You should be able to make most anything with these.

Posted
I recomend,

 

Potassium Perchlorate

Ammonium Perchlorate

Strontium nitrate

Barium nitrate

Parlon

PVC

Saran

Al powder -325 mesh

MgAl powder -325 mesh

Hexamine

Copper oxide

 

You should be able to make most anything with these.
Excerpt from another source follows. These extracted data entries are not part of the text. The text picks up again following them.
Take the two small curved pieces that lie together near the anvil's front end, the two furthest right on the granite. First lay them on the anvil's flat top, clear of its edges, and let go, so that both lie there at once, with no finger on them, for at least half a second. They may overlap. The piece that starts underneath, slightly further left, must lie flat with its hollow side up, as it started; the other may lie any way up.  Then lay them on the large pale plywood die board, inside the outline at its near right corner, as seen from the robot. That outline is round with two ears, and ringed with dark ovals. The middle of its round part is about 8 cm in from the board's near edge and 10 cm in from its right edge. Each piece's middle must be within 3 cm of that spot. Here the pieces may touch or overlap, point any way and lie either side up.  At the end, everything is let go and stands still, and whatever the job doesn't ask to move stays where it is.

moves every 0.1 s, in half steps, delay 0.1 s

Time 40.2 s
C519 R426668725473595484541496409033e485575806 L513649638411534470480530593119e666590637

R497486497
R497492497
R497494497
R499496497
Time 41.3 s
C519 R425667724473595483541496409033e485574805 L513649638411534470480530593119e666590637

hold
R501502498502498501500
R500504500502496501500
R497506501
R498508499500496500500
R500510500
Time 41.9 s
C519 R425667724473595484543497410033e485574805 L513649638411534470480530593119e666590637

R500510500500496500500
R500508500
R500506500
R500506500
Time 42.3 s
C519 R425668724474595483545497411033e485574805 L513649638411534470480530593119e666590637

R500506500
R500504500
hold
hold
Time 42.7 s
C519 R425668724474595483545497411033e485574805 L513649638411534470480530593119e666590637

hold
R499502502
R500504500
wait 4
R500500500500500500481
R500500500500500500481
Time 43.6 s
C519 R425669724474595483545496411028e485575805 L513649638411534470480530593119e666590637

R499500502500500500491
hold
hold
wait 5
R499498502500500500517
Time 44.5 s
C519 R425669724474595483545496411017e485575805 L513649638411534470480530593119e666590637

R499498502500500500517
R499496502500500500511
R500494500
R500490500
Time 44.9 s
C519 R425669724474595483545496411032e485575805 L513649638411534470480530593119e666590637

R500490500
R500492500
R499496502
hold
Why have so many oxidizers?

Posted

The oxidisers often double as colorants. In my opinion the nitrates of barium and strontium make superior colors to the carbonates otherwise used. I can't say I completely agree with these lists. They tend to be focused on color stars, which IMO, are a big step from BP. Generally after one produces BP, the BP type stars are next. Charcoal streamers, glitters, firefly, flitter, etc.

 

From where you are I'd get some of the following:

 

Barium Carbonate

Barium nitrate

Red Iron Oxide

Atomized aluminium in the 200-400 mesh range, bit larger the better

-200 mesh MgAl

Boric acid

Antimony Trisulfide - not neccesary but involved in most of my favorite glitters

 

If you want to do colors, I suggest green as the barium nitrate used is extremely useful in other areas where as some of the other colorants don't find as much use.

 

Saran is my favorite chlorine donor, but any will work

Red Gum

Potassium Perchlorate (very important)

 

For red you'll want to pick up:

Strontium nitrate

 

For blue you'll want:

Copper Oxide

Parlon

 

For some nice long tailed comets:

Charcoal 80 mesh

Coarse Flitter Aluminum

Posted
If a formula would call for Parlon, would substituting Saran in the right proportions bring on the same effects?
Posted
Please avoid making one word posts when not neccesary. Saying "ok" or "thanks" is completely useless and just takes up space. Continual doing so is in general considered to be post whoring.